I spun around and ran. I couldn’t do this. I couldn’t be seen by him of all people right now, because if he looked at me for longer than three seconds, I’d break. And I wasn’t supposed to be breakable. I wasn’t supposed to be fragile.

Rough hands circled my wrist and yanked me back. I gasped as Dallas pinned me against the wall, his face inches from mine, our breaths coming out in huffs.

“I’m sorry,” he rasped, immediately gentling his grip. “I’m sorry. But what the fuck? What is wrong? What happened?”

I curled my fingers into his shirt. “I hate you,” I wheezed out. Hot tears started surging to the surface, everything spiraling. “I hate you. I hate you so much. Why did you come in? Why are you checking on me? After I spoke to you the way I did yesterday, why would you ever want to see me again?”

“Because I care about you—”

“Why do you care about me?” A sob loosened in my chest and I felt like an animal. Wild and trapped and broken. “Why does anyone care about me? Why? I don’t matter. I don’t do anything right, I can’t be what everyone wants me to be, I can’t do this.”

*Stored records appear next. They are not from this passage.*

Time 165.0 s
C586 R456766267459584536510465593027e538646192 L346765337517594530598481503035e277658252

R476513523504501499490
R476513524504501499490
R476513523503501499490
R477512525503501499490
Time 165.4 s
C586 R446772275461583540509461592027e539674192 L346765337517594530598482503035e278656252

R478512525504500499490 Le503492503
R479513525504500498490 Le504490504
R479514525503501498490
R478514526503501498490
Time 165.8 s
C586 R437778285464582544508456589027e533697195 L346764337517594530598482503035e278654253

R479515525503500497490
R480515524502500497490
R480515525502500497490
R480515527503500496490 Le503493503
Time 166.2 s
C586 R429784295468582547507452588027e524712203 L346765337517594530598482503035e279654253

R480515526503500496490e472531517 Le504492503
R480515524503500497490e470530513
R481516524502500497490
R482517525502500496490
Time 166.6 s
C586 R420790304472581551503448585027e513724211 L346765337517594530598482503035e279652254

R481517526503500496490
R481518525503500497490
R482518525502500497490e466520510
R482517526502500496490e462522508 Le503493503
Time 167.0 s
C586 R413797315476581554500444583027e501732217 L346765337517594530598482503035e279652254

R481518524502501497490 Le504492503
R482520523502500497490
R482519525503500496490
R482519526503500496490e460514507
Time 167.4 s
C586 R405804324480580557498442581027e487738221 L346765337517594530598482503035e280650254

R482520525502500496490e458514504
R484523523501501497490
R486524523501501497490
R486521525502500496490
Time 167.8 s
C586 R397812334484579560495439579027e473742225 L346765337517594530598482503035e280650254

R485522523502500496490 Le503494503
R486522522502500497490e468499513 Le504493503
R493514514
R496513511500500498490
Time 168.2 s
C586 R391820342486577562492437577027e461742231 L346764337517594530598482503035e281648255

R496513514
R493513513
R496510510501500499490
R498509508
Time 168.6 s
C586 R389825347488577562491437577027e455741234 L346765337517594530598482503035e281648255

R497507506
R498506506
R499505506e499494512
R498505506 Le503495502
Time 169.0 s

“June,” he whispered, his voice cracking. “Who hurt you, baby? Talk to me. Please.”

Every muscle in my body snapped like a rubber band. I sank forward, but his arms were around me, lifting me with ease as my face fit against the curve of his neck and I cried.

I hated crying. It made me feel weak. I’d trained myself from an early age not to shed a single tear, no matter how devastated I was, because it just led to me getting screamed at.

So why couldn’t I stop? Why did my chest feel like it was breaking apart, the agony of feeling unloved consuming me?

Every sound I made was ugly and I wanted to stop, but I couldn’t.

“I’ve got you,” he murmured. “I’ve got you.”

Suddenly we were sinking down, but he didn’t let go of me, even with his back against the wall. He held me to him as he sat down on the floor, rocking me slowly.

Fingers worked into my hair, massaging the back of my head in a way that chased some of the tension away. But it meant my face was pressing against him. I sniffled and shook my head, mortified as a trail of snot wet his shirt.

“I hate this,” I choked out.

“It’s that bad, huh?” he whispered. “Letting someone see you like this?”

All I could do was nod.

Evie and Avery had seen it on the rare occasion. Mostly I saved this for when I was alone and no one could perceive me.

A deep breath shuddered through me. My eyes squeezed shut, my temples throbbing as he continued to rock me. Comfort me.

“My mom called me,” I finally got out.

“It was bad.”

I nodded. “She tried to pick Laura up from school today and found out we took her off the approved adult list. She was replaced by Avery and Evie. So now it’s me, Ethan, and the two of them. But not her.”

“Because she can’t be trusted.”

“She threatened to call CPS and tell them Ethan is hitting Laura if we don’t put her back on the list.”

“What?” Dallas jerked back. “What the fuck? But he’s not. He’d never do that.”

“No, he wouldn’t. And when I pointed out that that’s easily proven to be a lie, she just started screaming at me.

Just a dose of pink-haired whore and cock-sucking bitch and a whole lot of other things I won’t even repeat.

” I finally took a long breath. “I can handle it when she hates me. But putting Ethan and Laura at risk . . . Laura has already gone through so much. I can’t see her go through more. I can’t.”

“What do we do? We’ll help. All of us will help.”

I felt myself relaxing more and more. “I don’t know what there is to do. Ethan is trying his best, but I’m worried she’ll do something terrible.”

“We should talk to him,” Dallas said. “And maybe make a plan with Laura. I know the idea of her going through something else is terrifying, but maybe actually talking to her about her grandmother would be smart. She’s not oblivious.”